Николай смутился. Его любимец, охранитель обществен­ного порядка, не желает довольствоваться своей властью: он хочет стать монархом «божьей милостью». Николай пробовал через посла Киселева в самых ласковых выражениях отгово­рить Луи-Наполеона. Конечно, ничего из этого не вышло. Повидимому, Николай окончательно стал на непримиримую точку зрения в этом вопросе под влиянием австрийского ми­нистра Буоля. Буоль доказывал, что можно признать Луи-Наполеона императором, но нужно ему показать, что «монархи божьей милостью» не могут его считать вполне равным себе. Во-первых, он монарх не наследственный: еще актами Вен­ского конгресса 1815 г. династия Бонапартов была объявлена исключенной из французского престолонаследия; поэтому обращение к Луи-Наполеону должно быть не «государь и дорогой брат», а «государь и добрый друг». Во-вторых, остальные монар­хи не могут никак называть его Наполеоном III. Ведь именуя его третьим, они, значит, тем самым признают, что после Наполеона I законно царствовал во Франции сын Наполеона, «Наполеон II», и что, следовательно, Бурбоны, которые занимали престол в 1815—1830 гг., были просто узурпаторами!

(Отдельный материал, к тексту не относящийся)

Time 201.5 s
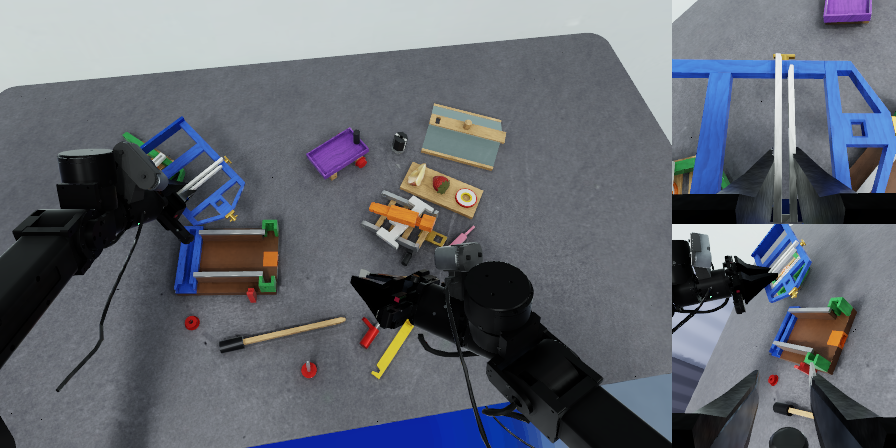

Николай понимал, что Луи-Наполеон именно затем и надумал называться третьим, чтобы оскорбить память Венского кон­гресса и всех его участников, в том числе и Александра I.

И все-таки из сообщений прусского посла при петербург­ском дворе генерала фон Рохова явствует, что Николай ко­лебался. Только горячие убеждения фон Рохова, который всецело поддерживал точку зрения графа Буоля, оконча­тельно убедили Николая, что следует настаивать на «добром друге» вместо «дорогого брата» и на титуле «император Луи-Наполеон» вместо «император Наполеон III». А дальше про­изошло следующее: парижский посол Н. Д. Киселев был в большой тревоге из-за неприятной и, как ему уже тогда казалось, небезопасной возни с титулованием нового импе­ратора. Но Нессельроде его успокоил из Петербурга: ведь и Австрия и Пруссия, а не одна только Россия решили пред­ставить свои поздравления и верительные грамоты в одина­ковой форме. Не будет же новый император французов из-за этих мелочей ссориться разом со всеми тремя «восточными монархами». Киселев на время успокоился. Он получил аккре­дитивные грамоты, адресованные «императору Луи-Наполеону», и поздравительное письмо ему же от Николая, начинавшееся об­ращением: «Государь и добрый друг». Но каково же было волне­ние и негодование посла, когда оказалось, что Австрия и Пруссия изменили своему «союзнику» и обратились к новому импера­тору, как к «Наполеону III», со словами: «Государь и дорогой брат». Фридрих-Вильгельм IV отделался каким-то нелепым объяснением перед Николаем, а Буоль, инициатор всей этой истории, оправдывался тем, что его с пути истинного сбила Пруссия. Николай почувствовал, что эта, на вид пустая, история содержит в себе нечто зловещее, и что его довольно коварно обманули те, на кого он положился. В конце декабря происходил в Петербурге обычный декабрьский парад, на ко­тором присутствовал и дипломатический корпус. Вдруг, обра­тившись к послу Пруссии генералу фон Рохову и послу Австрии графу фон Менсдорфу, Николай сказал: «Меня обма­нули и от меня дезертировали!» И австриец и пруссак не по­смели ничего ответить на это неожиданное приветствие.